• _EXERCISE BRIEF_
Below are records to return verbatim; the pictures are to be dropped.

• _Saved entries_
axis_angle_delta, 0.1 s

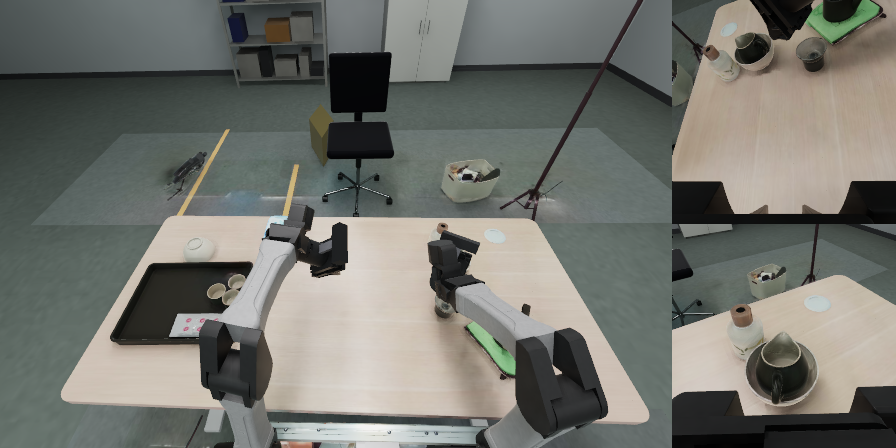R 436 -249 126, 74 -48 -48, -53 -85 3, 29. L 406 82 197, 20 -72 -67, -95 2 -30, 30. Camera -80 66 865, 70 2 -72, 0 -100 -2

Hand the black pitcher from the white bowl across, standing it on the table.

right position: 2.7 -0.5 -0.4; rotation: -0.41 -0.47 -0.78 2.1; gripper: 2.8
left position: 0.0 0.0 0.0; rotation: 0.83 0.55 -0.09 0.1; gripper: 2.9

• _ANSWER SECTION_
axis_angle_delta, 0.1 s

R 436 -249 126, 74 -48 -48, -53 -85 3, 29. L 406 82 197, 20 -72 -67, -95 2 -30, 30. Camera -80 66 865, 70 2 -72, 0 -100 -2

Hand the black pitcher from the white bowl across, standing it on the table.

right position: 2.7 -0.5 -0.4; rotation: -0.41 -0.47 -0.78 2.1; gripper: 2.8
left position: 0.0 0.0 0.0; rotation: 0.83 0.55 -0.09 0.1; gripper: 2.9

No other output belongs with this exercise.